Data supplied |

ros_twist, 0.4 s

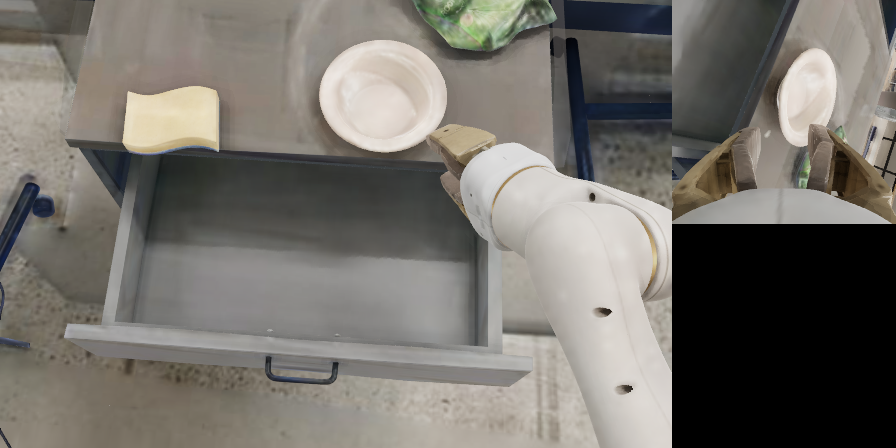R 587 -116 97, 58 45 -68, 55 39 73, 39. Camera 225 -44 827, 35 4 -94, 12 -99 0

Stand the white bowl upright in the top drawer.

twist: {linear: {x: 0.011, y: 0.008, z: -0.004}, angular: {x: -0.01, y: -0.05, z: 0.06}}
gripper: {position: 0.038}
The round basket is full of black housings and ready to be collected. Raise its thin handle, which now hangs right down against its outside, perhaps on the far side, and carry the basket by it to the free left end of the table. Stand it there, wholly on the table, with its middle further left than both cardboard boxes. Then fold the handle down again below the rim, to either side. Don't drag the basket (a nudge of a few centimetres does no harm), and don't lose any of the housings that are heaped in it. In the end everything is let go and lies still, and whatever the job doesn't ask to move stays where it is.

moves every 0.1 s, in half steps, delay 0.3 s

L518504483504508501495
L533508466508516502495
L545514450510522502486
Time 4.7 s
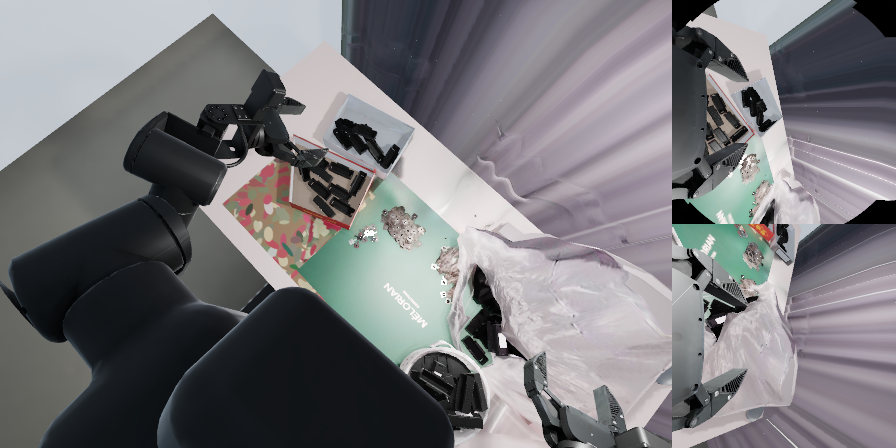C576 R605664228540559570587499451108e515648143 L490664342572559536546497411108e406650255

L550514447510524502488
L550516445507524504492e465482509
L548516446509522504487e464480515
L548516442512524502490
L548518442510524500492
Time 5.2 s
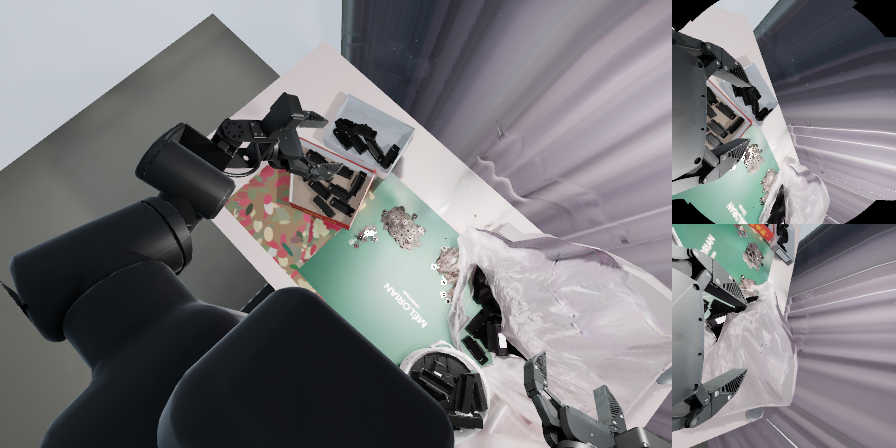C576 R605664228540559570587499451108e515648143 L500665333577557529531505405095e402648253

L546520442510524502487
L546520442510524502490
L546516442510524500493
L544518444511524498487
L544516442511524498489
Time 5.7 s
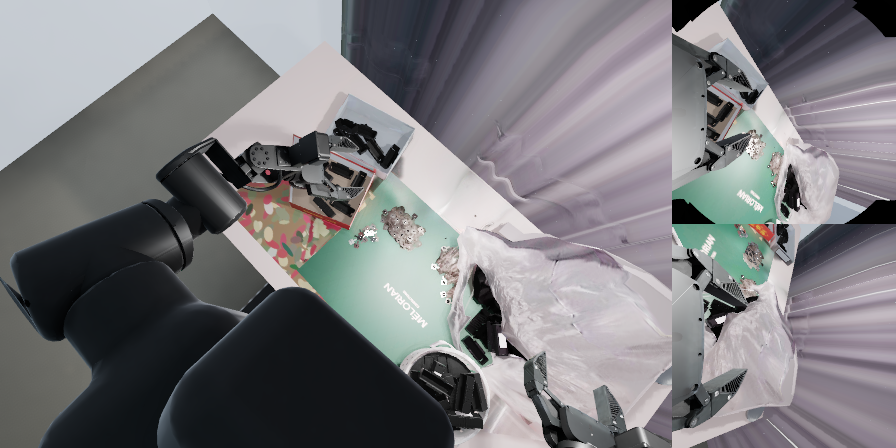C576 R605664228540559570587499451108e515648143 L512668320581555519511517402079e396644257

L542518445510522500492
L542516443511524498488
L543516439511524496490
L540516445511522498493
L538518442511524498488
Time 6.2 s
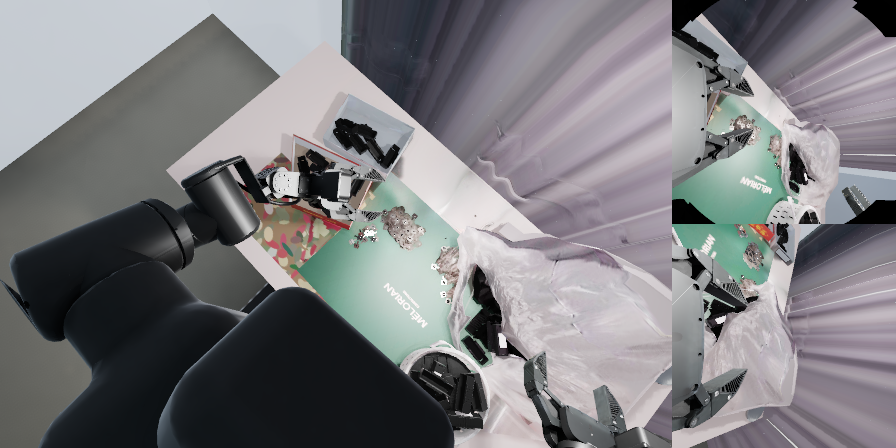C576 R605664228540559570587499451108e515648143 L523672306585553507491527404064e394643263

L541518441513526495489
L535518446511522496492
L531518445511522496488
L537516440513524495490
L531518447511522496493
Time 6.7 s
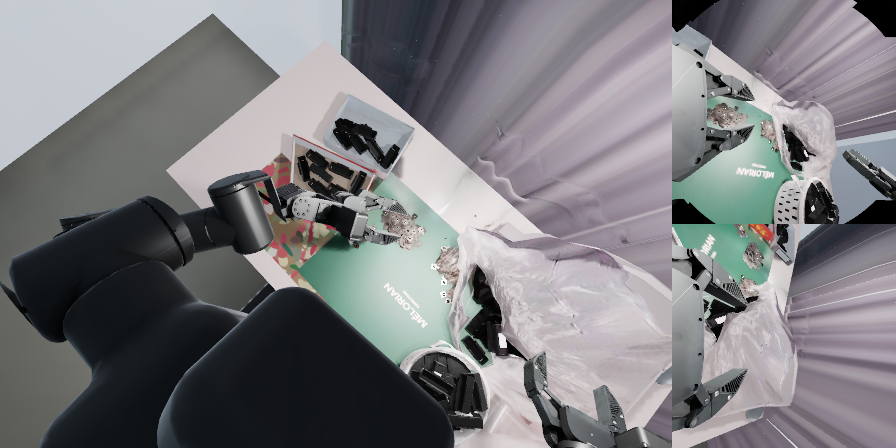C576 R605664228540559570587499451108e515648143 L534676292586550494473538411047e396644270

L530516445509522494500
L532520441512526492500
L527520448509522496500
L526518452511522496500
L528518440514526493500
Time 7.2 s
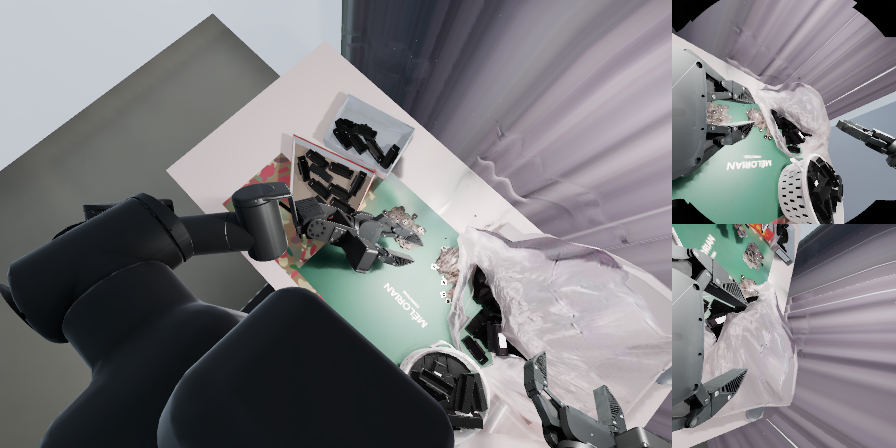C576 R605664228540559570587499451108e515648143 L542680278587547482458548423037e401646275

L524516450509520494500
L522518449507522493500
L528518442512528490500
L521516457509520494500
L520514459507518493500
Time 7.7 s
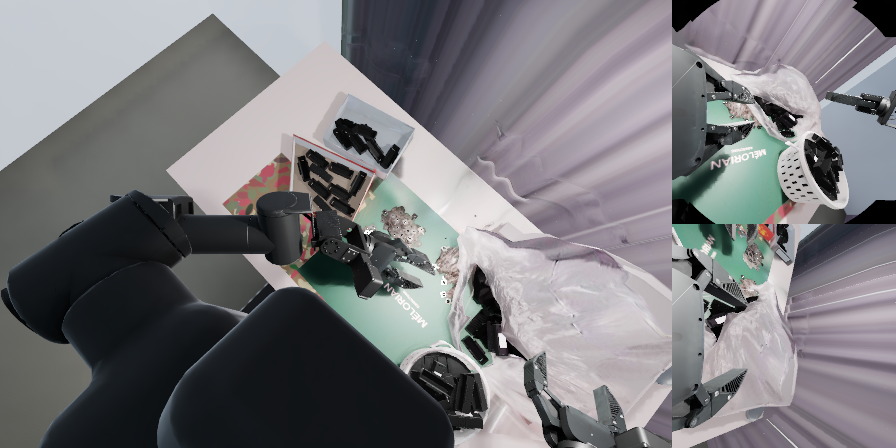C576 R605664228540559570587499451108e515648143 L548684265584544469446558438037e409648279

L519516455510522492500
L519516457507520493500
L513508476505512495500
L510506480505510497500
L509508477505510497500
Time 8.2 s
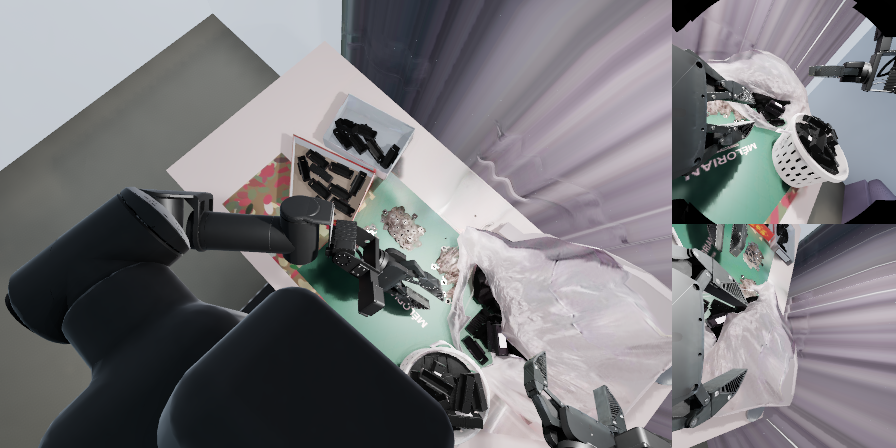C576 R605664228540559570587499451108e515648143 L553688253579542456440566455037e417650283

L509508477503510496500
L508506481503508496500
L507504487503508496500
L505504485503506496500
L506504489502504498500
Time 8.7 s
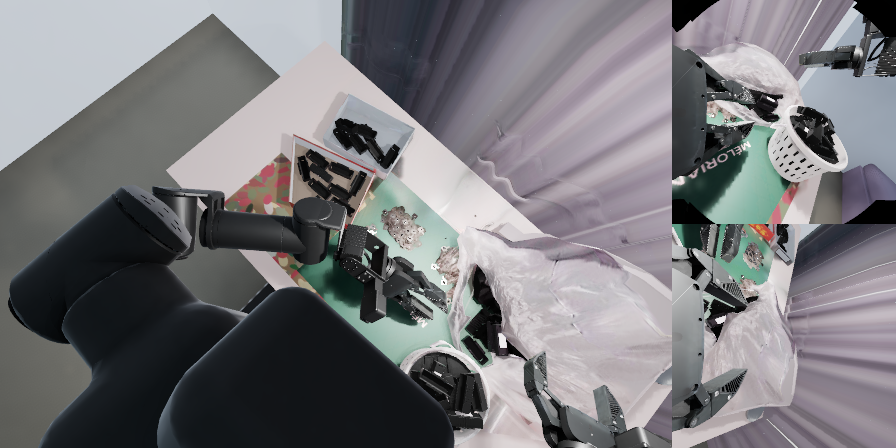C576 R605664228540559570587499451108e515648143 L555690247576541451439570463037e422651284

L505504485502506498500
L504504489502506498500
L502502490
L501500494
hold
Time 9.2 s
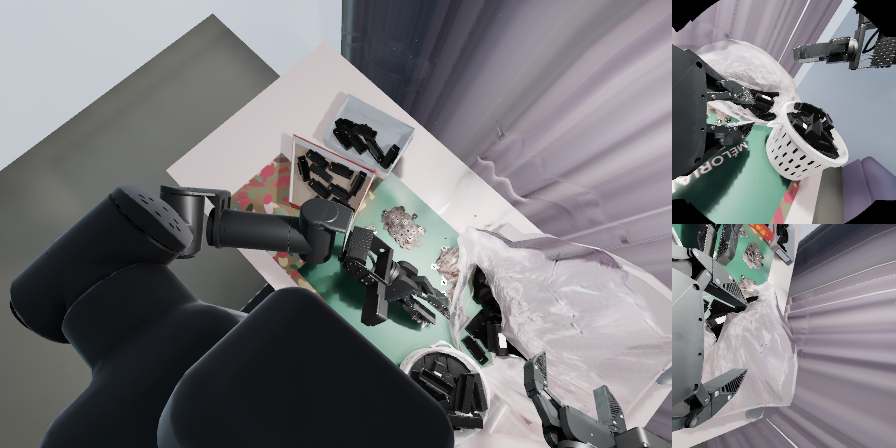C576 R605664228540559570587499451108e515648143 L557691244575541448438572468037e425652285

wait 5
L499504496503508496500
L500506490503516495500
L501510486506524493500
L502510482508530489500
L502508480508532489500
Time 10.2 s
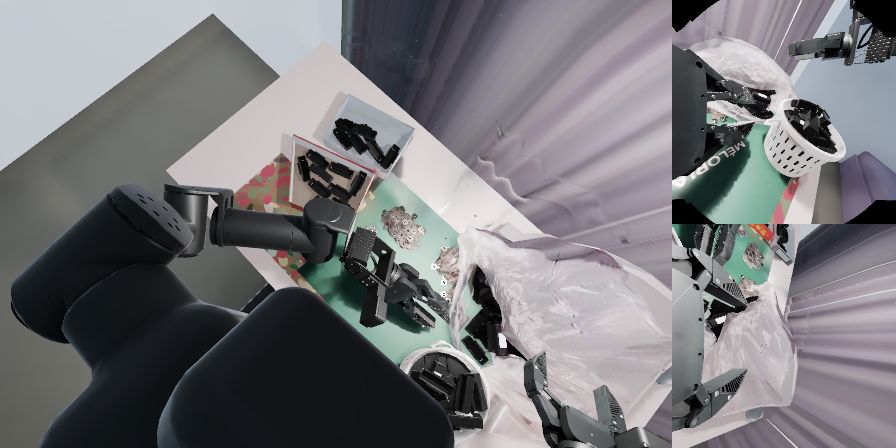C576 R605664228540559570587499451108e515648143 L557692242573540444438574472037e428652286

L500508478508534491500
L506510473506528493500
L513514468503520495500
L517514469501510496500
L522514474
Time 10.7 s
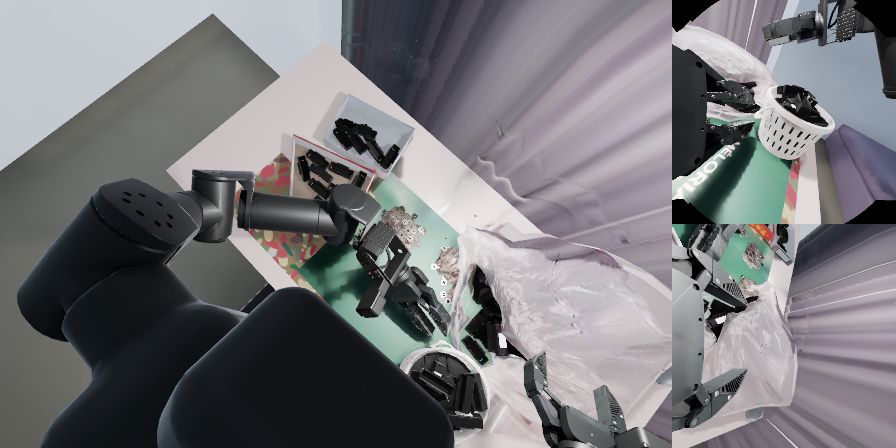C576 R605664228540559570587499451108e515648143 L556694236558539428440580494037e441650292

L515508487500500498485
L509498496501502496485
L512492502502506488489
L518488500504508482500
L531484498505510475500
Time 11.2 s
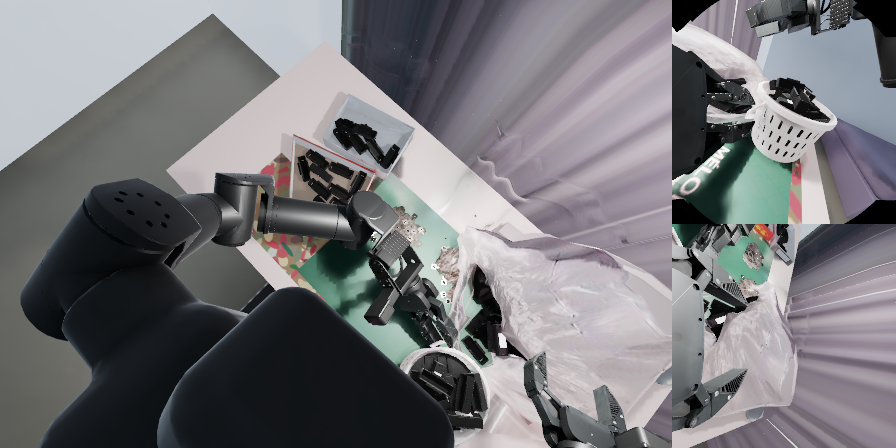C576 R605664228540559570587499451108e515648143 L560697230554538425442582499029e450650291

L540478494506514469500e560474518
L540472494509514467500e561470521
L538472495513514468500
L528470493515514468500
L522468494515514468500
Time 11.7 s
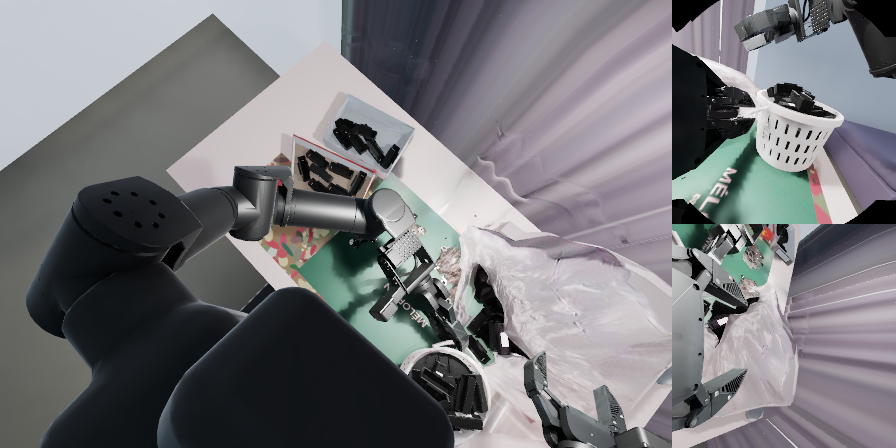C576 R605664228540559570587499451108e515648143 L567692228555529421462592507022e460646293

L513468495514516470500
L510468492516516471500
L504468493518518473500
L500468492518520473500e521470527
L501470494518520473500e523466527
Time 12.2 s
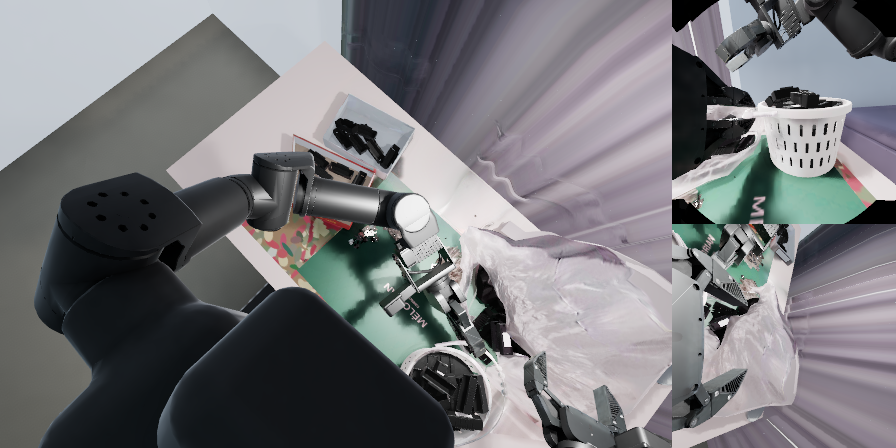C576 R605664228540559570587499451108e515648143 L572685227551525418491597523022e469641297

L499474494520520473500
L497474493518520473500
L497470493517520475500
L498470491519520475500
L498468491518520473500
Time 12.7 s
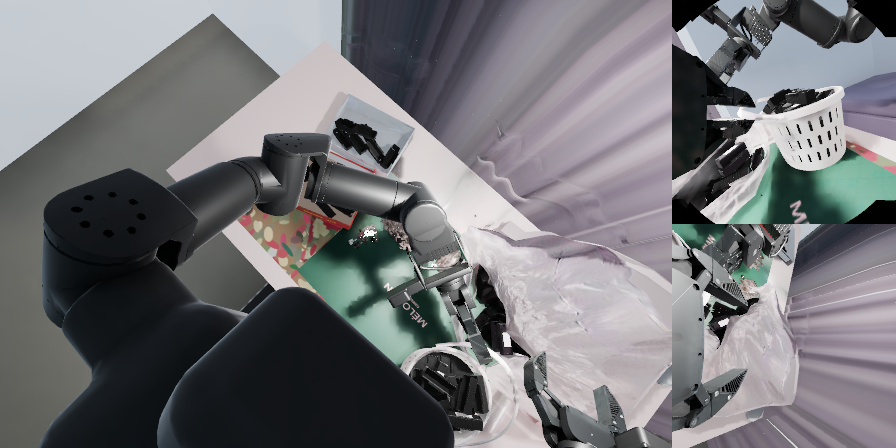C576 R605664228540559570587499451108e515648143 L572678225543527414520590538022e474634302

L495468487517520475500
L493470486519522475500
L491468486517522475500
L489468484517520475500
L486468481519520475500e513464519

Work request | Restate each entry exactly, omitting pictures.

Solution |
ros_twist, 0.4 s

R 587 -116 97, 58 45 -68, 55 39 73, 39. Camera 225 -44 827, 35 4 -94, 12 -99 0

Stand the white bowl upright in the top drawer.

twist: {linear: {x: 0.011, y: 0.008, z: -0.004}, angular: {x: -0.01, y: -0.05, z: 0.06}}
gripper: {position: 0.038}
The round basket is full of black housings and ready to be collected. Raise its thin handle, which now hangs right down against its outside, perhaps on the far side, and carry the basket by it to the free left end of the table. Stand it there, wholly on the table, with its middle further left than both cardboard boxes. Then fold the handle down again below the rim, to either side. Don't drag the basket (a nudge of a few centimetres does no harm), and don't lose any of the housings that are heaped in it. In the end everything is let go and lies still, and whatever the job doesn't ask to move stays where it is.

moves every 0.1 s, in half steps, delay 0.3 s

L518504483504508501495
L533508466508516502495
L545514450510522502486
Time 4.7 s
C576 R605664228540559570587499451108e515648143 L490664342572559536546497411108e406650255

L550514447510524502488
L550516445507524504492e465482509
L548516446509522504487e464480515
L548516442512524502490
L548518442510524500492
Time 5.2 s
C576 R605664228540559570587499451108e515648143 L500665333577557529531505405095e402648253

L546520442510524502487
L546520442510524502490
L546516442510524500493
L544518444511524498487
L544516442511524498489
Time 5.7 s
C576 R605664228540559570587499451108e515648143 L512668320581555519511517402079e396644257

L542518445510522500492
L542516443511524498488
L543516439511524496490
L540516445511522498493
L538518442511524498488
Time 6.2 s
C576 R605664228540559570587499451108e515648143 L523672306585553507491527404064e394643263

L541518441513526495489
L535518446511522496492
L531518445511522496488
L537516440513524495490
L531518447511522496493
Time 6.7 s
C576 R605664228540559570587499451108e515648143 L534676292586550494473538411047e396644270

L530516445509522494500
L532520441512526492500
L527520448509522496500
L526518452511522496500
L528518440514526493500
Time 7.2 s
C576 R605664228540559570587499451108e515648143 L542680278587547482458548423037e401646275

L524516450509520494500
L522518449507522493500
L528518442512528490500
L521516457509520494500
L520514459507518493500
Time 7.7 s
C576 R605664228540559570587499451108e515648143 L548684265584544469446558438037e409648279

L519516455510522492500
L519516457507520493500
L513508476505512495500
L510506480505510497500
L509508477505510497500
Time 8.2 s
C576 R605664228540559570587499451108e515648143 L553688253579542456440566455037e417650283

L509508477503510496500
L508506481503508496500
L507504487503508496500
L505504485503506496500
L506504489502504498500
Time 8.7 s
C576 R605664228540559570587499451108e515648143 L555690247576541451439570463037e422651284

L505504485502506498500
L504504489502506498500
L502502490
L501500494
hold
Time 9.2 s
C576 R605664228540559570587499451108e515648143 L557691244575541448438572468037e425652285

wait 5
L499504496503508496500
L500506490503516495500
L501510486506524493500
L502510482508530489500
L502508480508532489500
Time 10.2 s
C576 R605664228540559570587499451108e515648143 L557692242573540444438574472037e428652286

L500508478508534491500
L506510473506528493500
L513514468503520495500
L517514469501510496500
L522514474
Time 10.7 s
C576 R605664228540559570587499451108e515648143 L556694236558539428440580494037e441650292

L515508487500500498485
L509498496501502496485
L512492502502506488489
L518488500504508482500
L531484498505510475500
Time 11.2 s
C576 R605664228540559570587499451108e515648143 L560697230554538425442582499029e450650291

L540478494506514469500e560474518
L540472494509514467500e561470521
L538472495513514468500
L528470493515514468500
L522468494515514468500
Time 11.7 s
C576 R605664228540559570587499451108e515648143 L567692228555529421462592507022e460646293

L513468495514516470500
L510468492516516471500
L504468493518518473500
L500468492518520473500e521470527
L501470494518520473500e523466527
Time 12.2 s
C576 R605664228540559570587499451108e515648143 L572685227551525418491597523022e469641297

L499474494520520473500
L497474493518520473500
L497470493517520475500
L498470491519520475500
L498468491518520473500
Time 12.7 s
C576 R605664228540559570587499451108e515648143 L572678225543527414520590538022e474634302

L495468487517520475500
L493470486519522475500
L491468486517522475500
L489468484517520475500
L486468481519520475500e513464519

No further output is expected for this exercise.